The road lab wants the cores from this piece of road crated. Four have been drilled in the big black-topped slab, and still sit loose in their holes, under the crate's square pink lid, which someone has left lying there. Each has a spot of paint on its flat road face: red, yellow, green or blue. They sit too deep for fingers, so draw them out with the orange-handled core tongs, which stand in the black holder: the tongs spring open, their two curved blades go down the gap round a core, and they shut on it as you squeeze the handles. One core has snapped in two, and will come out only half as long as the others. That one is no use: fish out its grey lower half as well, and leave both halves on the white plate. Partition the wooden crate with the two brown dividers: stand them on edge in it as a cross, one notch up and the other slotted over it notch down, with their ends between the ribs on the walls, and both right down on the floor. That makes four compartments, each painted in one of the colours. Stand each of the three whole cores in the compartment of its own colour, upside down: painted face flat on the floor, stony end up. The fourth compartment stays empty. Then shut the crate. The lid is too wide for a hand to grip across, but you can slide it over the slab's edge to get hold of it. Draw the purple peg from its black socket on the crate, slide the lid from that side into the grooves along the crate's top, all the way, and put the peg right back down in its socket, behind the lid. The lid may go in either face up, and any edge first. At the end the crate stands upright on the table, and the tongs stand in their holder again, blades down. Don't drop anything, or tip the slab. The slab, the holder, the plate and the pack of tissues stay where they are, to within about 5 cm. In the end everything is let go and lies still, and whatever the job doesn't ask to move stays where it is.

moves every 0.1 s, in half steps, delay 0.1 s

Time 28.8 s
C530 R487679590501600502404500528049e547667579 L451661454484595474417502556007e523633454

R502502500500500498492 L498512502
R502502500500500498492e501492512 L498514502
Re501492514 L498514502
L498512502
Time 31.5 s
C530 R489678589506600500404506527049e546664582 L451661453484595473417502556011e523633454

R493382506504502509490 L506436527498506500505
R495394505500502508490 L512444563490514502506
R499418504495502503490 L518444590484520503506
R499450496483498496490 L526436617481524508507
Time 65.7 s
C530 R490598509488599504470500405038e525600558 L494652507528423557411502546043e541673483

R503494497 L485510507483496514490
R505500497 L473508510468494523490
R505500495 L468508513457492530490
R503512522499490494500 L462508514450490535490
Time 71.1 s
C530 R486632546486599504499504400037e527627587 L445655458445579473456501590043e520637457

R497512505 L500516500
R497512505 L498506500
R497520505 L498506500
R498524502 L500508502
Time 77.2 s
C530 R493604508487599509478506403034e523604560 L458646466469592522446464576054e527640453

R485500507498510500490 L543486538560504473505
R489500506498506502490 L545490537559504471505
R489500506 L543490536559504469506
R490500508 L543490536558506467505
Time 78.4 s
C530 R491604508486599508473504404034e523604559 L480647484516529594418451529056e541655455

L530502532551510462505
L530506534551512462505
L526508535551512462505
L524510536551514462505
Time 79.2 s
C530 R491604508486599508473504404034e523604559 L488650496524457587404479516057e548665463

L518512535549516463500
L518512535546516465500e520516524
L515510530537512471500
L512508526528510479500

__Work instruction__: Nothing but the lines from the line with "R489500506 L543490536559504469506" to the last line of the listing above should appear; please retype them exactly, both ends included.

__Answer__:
R489500506 L543490536559504469506
R490500508 L543490536558506467505
Time 78.4 s
C530 R491604508486599508473504404034e523604559 L480647484516529594418451529056e541655455

L530502532551510462505
L530506534551512462505
L526508535551512462505
L524510536551514462505
Time 79.2 s
C530 R491604508486599508473504404034e523604559 L488650496524457587404479516057e548665463

L518512535549516463500
L518512535546516465500e520516524
L515510530537512471500
L512508526528510479500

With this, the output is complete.